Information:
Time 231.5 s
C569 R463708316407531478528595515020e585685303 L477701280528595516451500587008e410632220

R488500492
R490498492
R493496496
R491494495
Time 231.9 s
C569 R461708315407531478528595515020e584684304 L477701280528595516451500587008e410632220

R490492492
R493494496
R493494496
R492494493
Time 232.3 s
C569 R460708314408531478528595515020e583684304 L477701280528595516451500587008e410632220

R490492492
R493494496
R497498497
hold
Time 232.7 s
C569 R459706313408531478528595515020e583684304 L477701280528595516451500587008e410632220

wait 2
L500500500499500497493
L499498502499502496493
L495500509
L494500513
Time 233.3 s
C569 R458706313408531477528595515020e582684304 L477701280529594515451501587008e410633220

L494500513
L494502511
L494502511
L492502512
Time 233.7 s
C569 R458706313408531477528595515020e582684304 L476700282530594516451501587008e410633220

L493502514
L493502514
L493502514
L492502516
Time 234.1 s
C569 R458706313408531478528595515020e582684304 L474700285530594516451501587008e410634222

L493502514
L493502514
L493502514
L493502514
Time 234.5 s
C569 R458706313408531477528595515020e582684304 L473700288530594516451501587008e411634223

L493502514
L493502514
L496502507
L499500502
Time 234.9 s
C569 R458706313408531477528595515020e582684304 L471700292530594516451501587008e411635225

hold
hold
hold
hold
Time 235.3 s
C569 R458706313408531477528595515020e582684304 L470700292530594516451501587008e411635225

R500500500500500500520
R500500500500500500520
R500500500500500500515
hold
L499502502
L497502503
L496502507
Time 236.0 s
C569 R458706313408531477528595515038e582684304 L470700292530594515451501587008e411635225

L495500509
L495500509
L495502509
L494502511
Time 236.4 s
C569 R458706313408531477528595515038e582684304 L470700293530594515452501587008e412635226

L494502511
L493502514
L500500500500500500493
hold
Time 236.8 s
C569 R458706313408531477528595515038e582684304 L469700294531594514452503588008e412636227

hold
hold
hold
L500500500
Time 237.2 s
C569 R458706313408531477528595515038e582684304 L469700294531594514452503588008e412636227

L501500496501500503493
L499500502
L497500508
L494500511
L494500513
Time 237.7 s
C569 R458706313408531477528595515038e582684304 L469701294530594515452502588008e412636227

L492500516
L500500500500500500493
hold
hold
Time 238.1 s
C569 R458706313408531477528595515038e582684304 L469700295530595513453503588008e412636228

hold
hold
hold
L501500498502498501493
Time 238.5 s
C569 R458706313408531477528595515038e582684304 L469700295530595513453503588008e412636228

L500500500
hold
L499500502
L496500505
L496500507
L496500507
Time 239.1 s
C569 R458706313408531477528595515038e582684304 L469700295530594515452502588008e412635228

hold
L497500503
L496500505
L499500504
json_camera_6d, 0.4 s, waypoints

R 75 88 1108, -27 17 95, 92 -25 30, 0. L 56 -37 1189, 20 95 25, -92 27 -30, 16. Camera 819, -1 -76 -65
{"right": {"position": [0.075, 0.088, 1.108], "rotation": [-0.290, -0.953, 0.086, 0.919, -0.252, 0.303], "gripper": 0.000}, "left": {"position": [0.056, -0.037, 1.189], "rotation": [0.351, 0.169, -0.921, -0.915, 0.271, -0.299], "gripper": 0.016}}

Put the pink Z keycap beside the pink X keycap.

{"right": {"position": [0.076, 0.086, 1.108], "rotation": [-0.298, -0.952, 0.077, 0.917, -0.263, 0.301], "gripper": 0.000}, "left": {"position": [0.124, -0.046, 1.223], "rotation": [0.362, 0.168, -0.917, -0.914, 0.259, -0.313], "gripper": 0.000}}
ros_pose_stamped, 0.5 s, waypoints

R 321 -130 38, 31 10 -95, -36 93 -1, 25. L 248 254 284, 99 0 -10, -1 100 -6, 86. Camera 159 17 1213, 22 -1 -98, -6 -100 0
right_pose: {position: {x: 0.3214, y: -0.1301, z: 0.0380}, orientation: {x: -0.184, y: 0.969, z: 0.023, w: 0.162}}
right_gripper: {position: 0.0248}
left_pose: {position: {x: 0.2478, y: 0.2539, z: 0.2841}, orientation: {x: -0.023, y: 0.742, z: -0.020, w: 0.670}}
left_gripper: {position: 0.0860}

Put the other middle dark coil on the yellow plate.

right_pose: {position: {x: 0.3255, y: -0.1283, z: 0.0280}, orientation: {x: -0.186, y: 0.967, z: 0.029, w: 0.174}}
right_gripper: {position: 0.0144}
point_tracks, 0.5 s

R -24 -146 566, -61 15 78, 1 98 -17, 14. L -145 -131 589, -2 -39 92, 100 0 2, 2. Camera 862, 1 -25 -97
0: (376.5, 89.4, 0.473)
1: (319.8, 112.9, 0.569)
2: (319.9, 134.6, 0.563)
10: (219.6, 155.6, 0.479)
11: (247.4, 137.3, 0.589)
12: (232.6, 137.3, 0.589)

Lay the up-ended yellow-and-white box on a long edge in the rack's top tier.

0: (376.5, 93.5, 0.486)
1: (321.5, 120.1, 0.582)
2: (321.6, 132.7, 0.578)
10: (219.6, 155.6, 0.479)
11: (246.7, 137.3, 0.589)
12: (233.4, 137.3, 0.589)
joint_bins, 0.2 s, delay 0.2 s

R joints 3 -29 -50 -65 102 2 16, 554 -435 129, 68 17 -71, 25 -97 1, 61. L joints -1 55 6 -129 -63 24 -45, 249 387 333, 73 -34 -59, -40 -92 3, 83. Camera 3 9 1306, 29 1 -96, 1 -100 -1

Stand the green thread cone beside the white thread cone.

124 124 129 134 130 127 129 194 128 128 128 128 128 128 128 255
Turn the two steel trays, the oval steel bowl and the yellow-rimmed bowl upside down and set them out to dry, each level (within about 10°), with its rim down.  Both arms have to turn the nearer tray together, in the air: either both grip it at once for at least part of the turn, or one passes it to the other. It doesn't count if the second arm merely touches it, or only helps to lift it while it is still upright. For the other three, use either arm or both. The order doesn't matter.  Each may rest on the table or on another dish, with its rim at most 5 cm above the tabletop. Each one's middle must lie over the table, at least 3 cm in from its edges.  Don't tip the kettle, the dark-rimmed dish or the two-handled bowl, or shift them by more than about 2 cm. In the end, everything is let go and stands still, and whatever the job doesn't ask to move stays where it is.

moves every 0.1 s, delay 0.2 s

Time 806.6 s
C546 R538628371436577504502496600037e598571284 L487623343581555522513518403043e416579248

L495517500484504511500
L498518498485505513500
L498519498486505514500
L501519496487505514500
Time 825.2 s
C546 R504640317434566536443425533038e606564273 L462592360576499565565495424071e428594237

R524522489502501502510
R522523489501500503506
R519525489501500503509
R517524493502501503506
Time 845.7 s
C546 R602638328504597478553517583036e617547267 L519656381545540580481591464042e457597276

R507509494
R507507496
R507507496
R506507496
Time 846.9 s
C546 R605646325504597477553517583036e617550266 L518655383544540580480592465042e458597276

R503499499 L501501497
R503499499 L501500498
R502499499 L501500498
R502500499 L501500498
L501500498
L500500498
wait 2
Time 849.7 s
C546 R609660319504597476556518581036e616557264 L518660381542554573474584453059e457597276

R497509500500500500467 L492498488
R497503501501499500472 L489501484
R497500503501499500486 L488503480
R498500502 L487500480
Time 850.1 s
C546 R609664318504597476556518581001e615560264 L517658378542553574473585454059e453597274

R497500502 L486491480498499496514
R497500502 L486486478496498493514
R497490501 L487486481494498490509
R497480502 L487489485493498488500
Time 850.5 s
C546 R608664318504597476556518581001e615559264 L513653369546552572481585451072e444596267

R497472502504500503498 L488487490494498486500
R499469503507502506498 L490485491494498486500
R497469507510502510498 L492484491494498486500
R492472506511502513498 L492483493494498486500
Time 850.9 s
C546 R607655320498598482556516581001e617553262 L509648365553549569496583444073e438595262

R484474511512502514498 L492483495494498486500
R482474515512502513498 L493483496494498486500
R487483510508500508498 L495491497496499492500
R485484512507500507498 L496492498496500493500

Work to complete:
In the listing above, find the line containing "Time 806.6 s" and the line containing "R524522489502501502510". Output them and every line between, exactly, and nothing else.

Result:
Time 806.6 s
C546 R538628371436577504502496600037e598571284 L487623343581555522513518403043e416579248

L495517500484504511500
L498518498485505513500
L498519498486505514500
L501519496487505514500
Time 825.2 s
C546 R504640317434566536443425533038e606564273 L462592360576499565565495424071e428594237

R524522489502501502510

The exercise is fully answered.